Combining these subjective and objective quality of life measures, the NCRCRD study, led by Regina Striegel, conducted a survey of men and women in farmers' groups in the North Central region. Relating the objective measures with subjective measures of quality of life, we found:

  1. Quality of life is not related- either positively or negatively-to standard of living.
  2. Having choices in the productive work that you do is the most important dimension of quality of life. (Note how this relates to the ability to do for one's self, as was found in the medical research on quality of life.)
  3. The respect of family and people who matter to you in your communities of place and interest is the second key dimension of quality of life.


Rural development is most effective in increasing quality of life when it can increase diversity, both in the environment and in the economy, which can increase social capital-the norms and networks that provide for a collective identity and mutual respect. It can also increase standard of living. Efforts to promote standard of living that ignore these dimensions of quality of life may have serious negative consequences for people and places.

References

Eco, Humberto. 1976. A Theory of Semiotics.

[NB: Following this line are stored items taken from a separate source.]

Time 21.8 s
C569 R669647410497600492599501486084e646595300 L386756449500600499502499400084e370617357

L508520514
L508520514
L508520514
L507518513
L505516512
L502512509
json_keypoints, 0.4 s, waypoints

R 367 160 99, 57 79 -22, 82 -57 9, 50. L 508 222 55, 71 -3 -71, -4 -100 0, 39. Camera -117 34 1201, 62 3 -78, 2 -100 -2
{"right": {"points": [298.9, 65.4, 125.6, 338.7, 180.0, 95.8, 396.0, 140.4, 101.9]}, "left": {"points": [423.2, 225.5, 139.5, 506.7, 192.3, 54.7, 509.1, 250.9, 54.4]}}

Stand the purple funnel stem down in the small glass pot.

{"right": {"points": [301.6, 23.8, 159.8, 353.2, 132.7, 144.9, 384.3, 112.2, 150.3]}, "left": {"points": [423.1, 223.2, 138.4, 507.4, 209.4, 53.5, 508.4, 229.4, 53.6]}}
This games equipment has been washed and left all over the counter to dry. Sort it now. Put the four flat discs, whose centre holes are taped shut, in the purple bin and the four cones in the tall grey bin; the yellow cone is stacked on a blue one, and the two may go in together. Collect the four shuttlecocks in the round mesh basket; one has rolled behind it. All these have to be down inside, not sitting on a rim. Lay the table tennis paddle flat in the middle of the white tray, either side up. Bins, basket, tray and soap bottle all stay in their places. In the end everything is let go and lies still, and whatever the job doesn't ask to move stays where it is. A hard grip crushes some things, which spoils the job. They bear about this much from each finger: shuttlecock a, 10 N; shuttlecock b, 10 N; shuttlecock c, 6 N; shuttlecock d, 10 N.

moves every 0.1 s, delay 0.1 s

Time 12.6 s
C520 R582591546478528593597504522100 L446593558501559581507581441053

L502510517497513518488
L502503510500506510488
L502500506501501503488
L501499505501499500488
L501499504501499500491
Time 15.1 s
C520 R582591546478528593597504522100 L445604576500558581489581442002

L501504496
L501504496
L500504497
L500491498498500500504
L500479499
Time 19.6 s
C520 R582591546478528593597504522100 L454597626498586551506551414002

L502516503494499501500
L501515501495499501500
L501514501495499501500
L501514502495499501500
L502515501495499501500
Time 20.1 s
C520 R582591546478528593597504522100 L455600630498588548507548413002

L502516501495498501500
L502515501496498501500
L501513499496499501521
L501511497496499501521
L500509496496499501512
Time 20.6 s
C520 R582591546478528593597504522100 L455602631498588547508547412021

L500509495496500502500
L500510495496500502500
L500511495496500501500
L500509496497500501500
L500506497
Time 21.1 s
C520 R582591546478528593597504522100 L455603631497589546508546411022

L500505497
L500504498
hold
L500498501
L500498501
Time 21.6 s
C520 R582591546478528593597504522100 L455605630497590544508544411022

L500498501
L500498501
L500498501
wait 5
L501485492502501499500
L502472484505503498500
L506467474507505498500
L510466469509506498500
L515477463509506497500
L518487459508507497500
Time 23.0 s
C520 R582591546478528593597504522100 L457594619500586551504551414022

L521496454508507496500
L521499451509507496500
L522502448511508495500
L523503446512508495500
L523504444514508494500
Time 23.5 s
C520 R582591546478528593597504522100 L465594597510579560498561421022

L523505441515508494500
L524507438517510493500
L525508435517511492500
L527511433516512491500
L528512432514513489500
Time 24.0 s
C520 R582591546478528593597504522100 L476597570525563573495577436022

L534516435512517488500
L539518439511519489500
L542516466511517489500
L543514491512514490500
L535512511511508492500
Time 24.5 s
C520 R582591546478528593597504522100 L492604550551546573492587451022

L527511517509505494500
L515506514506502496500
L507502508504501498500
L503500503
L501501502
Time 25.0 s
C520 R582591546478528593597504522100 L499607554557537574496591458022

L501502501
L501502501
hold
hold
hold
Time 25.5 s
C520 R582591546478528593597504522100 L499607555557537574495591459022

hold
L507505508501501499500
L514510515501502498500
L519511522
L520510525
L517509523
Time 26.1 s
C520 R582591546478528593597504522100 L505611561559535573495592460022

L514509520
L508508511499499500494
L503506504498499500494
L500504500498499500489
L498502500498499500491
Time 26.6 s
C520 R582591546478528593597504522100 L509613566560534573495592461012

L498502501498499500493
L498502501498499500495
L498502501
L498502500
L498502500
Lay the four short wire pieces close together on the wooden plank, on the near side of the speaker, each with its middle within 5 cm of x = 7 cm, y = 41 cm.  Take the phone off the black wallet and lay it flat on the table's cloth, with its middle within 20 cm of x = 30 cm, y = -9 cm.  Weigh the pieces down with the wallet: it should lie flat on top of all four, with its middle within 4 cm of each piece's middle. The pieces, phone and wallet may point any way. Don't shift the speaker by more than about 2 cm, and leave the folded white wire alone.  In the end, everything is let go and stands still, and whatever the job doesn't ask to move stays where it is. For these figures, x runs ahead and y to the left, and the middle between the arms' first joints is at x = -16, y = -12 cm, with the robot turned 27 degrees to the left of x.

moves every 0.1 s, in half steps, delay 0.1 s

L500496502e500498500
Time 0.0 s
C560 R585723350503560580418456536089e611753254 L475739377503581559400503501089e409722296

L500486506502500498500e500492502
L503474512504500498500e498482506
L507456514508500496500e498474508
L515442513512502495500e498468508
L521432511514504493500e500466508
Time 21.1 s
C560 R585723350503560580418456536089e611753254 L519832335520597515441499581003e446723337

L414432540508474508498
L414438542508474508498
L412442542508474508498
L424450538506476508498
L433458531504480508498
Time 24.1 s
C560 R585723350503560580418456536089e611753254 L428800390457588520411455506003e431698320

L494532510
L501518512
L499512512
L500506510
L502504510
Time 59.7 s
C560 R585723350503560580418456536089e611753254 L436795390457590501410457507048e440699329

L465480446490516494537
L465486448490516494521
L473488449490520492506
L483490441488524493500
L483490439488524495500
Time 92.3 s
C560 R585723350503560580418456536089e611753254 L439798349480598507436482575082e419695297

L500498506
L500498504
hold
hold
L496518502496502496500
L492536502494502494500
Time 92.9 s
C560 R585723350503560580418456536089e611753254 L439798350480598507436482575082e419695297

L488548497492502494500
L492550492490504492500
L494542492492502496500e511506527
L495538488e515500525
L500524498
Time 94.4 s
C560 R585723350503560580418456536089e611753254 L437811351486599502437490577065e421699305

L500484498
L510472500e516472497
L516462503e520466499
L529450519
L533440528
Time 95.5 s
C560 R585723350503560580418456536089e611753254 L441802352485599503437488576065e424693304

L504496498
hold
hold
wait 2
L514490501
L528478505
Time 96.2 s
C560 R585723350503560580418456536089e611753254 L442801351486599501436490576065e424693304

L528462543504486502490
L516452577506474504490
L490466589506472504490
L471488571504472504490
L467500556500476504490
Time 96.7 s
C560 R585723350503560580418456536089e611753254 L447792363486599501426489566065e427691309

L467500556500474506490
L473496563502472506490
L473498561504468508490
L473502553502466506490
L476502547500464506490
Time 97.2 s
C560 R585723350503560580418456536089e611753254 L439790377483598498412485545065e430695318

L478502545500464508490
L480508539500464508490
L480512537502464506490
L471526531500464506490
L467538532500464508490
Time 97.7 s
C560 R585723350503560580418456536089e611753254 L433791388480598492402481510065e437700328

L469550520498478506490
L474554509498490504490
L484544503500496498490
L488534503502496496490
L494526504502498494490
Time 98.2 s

Bloomington: Indiana University Press.

Eyles, John. 1990. "Objectifying the Subjective: The Measurement of Environmental Quality." Social Indicators Research 22:139-153.

Heller, Steve. 1987. The Automotive History of Lucky Kellerman. Chelsea, VT: Chelsea Green Publishing Company.

Moum, Torbjorn. 1988. "Yea Saying and Mood of the Day Effects in Self-reported Quality of Life." Social Indicators Research 117-139.

Schuessler, K.F. and G.A. Fisher. 1985. "Quality of Life Research in Sociology." Annual Review of Sociology 11:129-149.

Wilkening, E.A., and D. McGranahan. 1978. "Correlates of Subjective Well Being in Northern Wisconsin." Social Indicators Research 5:211-234.